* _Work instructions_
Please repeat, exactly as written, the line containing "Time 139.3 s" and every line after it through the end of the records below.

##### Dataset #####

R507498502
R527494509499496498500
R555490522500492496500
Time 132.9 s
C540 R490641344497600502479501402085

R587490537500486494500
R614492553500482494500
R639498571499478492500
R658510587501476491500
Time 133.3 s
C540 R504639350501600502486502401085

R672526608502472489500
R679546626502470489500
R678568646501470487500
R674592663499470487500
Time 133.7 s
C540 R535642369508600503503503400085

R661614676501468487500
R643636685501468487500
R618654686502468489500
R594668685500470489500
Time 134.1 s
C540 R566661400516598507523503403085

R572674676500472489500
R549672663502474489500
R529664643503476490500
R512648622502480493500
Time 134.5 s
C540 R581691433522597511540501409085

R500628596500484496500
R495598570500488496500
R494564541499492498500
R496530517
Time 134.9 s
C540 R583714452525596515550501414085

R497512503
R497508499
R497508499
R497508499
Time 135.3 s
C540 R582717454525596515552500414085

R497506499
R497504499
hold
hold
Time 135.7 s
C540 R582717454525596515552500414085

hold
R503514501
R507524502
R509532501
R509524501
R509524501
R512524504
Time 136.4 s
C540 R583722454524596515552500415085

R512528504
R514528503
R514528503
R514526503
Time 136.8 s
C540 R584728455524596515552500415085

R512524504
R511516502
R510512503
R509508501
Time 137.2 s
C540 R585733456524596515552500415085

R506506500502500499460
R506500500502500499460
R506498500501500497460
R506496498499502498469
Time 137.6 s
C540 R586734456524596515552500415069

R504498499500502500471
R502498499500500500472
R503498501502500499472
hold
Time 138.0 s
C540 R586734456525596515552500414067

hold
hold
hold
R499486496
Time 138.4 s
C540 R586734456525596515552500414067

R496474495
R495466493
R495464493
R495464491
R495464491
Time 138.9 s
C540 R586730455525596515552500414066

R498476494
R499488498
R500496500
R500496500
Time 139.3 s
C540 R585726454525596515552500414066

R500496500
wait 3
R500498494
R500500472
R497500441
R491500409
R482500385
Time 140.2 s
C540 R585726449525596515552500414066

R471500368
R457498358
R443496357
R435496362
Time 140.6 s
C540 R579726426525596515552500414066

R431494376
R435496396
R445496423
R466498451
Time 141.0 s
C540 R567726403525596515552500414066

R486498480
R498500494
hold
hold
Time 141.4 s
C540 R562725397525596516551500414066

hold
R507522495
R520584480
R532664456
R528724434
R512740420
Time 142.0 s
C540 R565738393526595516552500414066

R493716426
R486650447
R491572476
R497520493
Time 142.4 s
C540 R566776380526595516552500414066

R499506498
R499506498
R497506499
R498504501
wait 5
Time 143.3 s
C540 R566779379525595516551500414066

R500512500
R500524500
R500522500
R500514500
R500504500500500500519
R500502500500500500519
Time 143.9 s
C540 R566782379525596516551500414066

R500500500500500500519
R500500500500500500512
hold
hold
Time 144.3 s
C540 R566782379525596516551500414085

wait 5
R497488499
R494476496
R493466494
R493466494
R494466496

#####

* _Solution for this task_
Time 139.3 s
C540 R585726454525596515552500414066

R500496500
wait 3
R500498494
R500500472
R497500441
R491500409
R482500385
Time 140.2 s
C540 R585726449525596515552500414066

R471500368
R457498358
R443496357
R435496362
Time 140.6 s
C540 R579726426525596515552500414066

R431494376
R435496396
R445496423
R466498451
Time 141.0 s
C540 R567726403525596515552500414066

R486498480
R498500494
hold
hold
Time 141.4 s
C540 R562725397525596516551500414066

hold
R507522495
R520584480
R532664456
R528724434
R512740420
Time 142.0 s
C540 R565738393526595516552500414066

R493716426
R486650447
R491572476
R497520493
Time 142.4 s
C540 R566776380526595516552500414066

R499506498
R499506498
R497506499
R498504501
wait 5
Time 143.3 s
C540 R566779379525595516551500414066

R500512500
R500524500
R500522500
R500514500
R500504500500500500519
R500502500500500500519
Time 143.9 s
C540 R566782379525596516551500414066

R500500500500500500519
R500500500500500500512
hold
hold
Time 144.3 s
C540 R566782379525596516551500414085

wait 5
R497488499
R494476496
R493466494
R493466494
R494466496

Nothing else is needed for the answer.